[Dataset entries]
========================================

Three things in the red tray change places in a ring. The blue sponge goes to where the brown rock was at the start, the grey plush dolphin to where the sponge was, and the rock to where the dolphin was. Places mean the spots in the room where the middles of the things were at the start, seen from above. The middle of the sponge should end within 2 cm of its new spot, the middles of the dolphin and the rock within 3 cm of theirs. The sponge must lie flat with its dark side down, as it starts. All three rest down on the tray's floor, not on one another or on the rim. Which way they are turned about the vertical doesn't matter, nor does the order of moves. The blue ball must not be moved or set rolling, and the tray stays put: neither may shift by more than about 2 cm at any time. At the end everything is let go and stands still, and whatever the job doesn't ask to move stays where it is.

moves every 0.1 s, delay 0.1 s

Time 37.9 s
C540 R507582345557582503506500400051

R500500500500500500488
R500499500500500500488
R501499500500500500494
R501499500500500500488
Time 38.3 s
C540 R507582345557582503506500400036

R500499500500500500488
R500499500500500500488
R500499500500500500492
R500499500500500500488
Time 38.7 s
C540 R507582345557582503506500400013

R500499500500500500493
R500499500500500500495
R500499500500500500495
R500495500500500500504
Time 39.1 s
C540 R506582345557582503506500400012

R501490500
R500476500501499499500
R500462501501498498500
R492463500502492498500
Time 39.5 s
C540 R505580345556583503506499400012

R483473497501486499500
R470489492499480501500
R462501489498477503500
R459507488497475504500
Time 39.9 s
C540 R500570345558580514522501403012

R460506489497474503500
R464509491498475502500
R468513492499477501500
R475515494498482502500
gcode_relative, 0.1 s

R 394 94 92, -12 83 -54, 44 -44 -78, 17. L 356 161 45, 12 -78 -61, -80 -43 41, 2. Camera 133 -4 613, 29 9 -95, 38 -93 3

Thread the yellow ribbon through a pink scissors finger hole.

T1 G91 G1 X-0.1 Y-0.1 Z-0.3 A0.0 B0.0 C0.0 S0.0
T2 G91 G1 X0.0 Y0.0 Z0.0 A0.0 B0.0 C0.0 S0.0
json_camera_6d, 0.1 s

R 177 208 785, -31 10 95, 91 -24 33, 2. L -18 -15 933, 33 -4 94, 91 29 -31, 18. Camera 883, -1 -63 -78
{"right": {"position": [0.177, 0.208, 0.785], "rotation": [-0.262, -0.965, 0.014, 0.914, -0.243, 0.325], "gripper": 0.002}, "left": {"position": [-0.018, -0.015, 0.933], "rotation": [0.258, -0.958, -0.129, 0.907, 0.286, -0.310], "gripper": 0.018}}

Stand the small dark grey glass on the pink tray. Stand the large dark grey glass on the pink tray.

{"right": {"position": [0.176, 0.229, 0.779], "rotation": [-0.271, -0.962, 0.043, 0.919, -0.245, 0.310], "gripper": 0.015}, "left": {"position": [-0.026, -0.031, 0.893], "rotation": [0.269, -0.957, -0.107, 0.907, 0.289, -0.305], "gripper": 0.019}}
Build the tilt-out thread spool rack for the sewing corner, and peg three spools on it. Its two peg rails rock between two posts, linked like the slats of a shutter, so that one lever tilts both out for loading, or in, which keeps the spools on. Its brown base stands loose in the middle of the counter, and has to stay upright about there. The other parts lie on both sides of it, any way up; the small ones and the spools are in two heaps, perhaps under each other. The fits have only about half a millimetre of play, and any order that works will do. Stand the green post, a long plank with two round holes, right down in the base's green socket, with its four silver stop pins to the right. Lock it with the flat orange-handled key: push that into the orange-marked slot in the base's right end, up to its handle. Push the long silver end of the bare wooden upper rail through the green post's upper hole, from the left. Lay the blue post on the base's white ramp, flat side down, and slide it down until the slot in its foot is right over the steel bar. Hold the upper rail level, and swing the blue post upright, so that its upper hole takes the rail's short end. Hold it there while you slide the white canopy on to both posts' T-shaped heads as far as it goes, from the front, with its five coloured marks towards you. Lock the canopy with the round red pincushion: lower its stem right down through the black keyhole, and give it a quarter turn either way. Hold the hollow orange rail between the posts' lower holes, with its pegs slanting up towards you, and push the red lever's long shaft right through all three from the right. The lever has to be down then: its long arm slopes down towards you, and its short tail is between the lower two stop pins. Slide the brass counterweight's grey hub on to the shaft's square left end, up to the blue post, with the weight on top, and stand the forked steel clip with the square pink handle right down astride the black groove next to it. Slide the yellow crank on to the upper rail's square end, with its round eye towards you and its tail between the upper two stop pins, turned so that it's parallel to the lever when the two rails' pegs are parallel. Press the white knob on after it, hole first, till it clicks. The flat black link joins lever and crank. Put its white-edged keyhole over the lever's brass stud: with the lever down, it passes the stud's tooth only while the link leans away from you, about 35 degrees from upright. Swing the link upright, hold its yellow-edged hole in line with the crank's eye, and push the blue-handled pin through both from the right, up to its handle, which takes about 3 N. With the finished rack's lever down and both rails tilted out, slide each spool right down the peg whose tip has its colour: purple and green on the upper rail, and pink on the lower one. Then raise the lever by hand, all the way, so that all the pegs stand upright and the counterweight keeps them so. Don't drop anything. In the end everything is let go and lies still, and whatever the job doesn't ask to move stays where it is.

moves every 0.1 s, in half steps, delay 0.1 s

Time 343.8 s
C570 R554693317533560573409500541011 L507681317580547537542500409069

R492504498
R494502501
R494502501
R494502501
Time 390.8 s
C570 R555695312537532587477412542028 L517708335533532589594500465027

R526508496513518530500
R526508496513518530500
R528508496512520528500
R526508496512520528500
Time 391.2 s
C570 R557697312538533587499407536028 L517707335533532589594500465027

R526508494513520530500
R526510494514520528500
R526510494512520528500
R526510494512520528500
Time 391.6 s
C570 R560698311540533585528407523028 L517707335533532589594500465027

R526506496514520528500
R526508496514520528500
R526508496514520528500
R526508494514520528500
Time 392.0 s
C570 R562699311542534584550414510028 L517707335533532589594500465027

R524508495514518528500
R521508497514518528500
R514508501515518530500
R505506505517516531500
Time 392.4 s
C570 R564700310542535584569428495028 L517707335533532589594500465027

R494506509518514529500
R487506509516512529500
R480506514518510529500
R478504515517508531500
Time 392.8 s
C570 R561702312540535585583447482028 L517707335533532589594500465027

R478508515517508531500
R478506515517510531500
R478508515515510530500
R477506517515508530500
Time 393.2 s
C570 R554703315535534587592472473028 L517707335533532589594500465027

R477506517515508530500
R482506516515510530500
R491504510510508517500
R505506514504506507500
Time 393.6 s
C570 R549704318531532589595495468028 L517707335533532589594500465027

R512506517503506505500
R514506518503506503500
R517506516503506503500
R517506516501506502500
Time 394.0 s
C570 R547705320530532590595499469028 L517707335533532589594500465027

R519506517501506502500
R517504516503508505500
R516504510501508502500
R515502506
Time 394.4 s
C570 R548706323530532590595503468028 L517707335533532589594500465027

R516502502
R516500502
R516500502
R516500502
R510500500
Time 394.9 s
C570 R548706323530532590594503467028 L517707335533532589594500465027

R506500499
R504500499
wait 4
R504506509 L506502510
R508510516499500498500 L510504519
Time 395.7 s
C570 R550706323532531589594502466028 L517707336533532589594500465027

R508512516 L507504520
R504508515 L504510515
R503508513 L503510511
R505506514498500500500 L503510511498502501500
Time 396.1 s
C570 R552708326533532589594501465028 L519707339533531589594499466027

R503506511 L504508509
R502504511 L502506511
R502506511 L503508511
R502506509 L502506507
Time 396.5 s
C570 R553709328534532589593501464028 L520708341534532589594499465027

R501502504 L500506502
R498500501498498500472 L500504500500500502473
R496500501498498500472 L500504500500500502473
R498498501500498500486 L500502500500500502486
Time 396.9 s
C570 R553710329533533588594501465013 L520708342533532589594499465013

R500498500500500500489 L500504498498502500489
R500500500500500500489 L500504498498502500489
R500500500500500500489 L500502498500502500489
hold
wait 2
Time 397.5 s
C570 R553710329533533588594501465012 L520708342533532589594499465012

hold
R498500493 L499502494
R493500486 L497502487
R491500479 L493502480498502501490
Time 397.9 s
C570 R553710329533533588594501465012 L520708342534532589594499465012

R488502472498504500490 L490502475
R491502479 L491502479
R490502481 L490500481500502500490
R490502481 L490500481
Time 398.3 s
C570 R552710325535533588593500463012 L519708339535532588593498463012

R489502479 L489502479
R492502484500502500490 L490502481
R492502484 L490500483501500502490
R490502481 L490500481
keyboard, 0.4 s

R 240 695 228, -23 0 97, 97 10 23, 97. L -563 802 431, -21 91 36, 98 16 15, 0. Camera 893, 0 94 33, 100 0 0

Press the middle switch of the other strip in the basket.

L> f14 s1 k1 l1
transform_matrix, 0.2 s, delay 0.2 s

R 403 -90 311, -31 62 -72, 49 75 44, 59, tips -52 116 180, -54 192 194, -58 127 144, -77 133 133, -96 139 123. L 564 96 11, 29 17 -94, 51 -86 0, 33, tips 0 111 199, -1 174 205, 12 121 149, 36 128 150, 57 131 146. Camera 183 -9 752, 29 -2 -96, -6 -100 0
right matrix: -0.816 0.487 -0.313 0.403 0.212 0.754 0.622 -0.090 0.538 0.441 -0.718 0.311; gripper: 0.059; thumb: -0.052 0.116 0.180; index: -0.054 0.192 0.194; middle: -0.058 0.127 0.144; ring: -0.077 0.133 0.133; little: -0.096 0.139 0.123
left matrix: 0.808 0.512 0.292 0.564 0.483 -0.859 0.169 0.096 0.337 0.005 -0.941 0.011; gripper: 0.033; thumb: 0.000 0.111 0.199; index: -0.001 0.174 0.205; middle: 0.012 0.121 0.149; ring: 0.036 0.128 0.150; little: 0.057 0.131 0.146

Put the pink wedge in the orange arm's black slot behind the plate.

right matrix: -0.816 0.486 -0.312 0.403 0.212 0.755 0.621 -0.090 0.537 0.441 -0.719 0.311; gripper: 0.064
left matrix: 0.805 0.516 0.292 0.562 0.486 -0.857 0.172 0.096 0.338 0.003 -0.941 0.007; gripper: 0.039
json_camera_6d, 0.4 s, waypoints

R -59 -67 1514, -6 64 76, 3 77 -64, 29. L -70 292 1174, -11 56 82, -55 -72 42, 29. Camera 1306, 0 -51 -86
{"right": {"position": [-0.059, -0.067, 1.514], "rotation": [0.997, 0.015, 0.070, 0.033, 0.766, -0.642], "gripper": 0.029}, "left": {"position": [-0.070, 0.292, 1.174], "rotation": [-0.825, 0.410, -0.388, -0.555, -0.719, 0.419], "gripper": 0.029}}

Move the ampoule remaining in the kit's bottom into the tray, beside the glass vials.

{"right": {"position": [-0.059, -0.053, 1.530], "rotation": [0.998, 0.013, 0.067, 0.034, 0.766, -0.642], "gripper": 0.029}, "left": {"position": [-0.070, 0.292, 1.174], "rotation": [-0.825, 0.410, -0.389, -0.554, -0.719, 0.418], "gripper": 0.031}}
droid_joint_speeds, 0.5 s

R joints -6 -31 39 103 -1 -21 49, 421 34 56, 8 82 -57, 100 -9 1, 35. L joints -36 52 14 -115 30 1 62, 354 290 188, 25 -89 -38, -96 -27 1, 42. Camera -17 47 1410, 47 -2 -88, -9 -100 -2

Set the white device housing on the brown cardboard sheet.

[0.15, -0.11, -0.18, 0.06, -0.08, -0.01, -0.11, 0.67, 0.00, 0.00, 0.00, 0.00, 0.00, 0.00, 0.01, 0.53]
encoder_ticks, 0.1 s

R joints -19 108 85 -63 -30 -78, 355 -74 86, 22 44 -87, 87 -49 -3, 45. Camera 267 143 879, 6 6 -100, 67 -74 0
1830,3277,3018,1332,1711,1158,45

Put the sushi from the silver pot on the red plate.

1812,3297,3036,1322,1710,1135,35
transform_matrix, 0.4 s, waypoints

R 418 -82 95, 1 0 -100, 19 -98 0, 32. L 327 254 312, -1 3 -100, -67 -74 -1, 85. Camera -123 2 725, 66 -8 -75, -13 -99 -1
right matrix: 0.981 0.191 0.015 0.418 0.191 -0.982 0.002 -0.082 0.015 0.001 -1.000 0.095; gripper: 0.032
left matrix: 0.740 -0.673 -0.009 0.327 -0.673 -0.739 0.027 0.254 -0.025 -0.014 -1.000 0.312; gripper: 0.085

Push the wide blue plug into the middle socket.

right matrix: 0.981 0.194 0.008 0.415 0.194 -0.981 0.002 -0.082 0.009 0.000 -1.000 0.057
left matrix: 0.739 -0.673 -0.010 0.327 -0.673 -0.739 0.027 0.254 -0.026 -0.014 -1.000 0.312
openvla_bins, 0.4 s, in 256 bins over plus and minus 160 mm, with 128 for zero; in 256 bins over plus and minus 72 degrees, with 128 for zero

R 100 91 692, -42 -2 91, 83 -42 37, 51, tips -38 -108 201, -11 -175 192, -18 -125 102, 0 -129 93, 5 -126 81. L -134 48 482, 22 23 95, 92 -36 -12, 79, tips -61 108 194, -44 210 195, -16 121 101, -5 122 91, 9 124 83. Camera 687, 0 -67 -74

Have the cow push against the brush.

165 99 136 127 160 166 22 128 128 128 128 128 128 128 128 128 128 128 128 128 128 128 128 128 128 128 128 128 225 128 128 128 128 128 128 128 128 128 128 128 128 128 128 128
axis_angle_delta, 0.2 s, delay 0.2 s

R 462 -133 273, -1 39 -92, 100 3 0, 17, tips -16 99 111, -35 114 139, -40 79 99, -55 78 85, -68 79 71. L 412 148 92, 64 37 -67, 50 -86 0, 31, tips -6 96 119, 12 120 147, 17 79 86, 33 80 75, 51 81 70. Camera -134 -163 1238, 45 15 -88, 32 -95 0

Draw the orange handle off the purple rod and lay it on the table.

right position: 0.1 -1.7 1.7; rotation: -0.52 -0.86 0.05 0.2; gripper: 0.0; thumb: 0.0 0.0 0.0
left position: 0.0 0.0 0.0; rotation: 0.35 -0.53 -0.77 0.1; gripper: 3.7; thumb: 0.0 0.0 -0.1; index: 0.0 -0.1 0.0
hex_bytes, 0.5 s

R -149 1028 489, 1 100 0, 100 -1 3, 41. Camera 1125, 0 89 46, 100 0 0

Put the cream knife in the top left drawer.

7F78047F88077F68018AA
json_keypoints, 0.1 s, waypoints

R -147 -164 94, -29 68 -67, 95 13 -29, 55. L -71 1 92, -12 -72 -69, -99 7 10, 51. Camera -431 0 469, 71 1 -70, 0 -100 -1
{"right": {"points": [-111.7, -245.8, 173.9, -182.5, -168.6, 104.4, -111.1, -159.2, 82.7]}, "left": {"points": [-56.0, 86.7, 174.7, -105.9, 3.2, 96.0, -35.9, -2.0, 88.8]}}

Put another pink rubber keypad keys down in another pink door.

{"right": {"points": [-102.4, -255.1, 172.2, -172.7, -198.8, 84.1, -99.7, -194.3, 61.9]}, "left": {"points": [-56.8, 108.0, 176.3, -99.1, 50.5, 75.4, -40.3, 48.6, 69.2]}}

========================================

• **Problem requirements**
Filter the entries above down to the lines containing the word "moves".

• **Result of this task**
Three things in the red tray change places in a ring. The blue sponge goes to where the brown rock was at the start, the grey plush dolphin to where the sponge was, and the rock to where the dolphin was. Places mean the spots in the room where the middles of the things were at the start, seen from above. The middle of the sponge should end within 2 cm of its new spot, the middles of the dolphin and the rock within 3 cm of theirs. The sponge must lie flat with its dark side down, as it starts. All three rest down on the tray's floor, not on one another or on the rim. Which way they are turned about the vertical doesn't matter, nor does the order of moves. The blue ball must not be moved or set rolling, and the tray stays put: neither may shift by more than about 2 cm at any time. At the end everything is let go and stands still, and whatever the job doesn't ask to move stays where it is.
moves every 0.1 s, delay 0.1 s
moves every 0.1 s, in half steps, delay 0.1 s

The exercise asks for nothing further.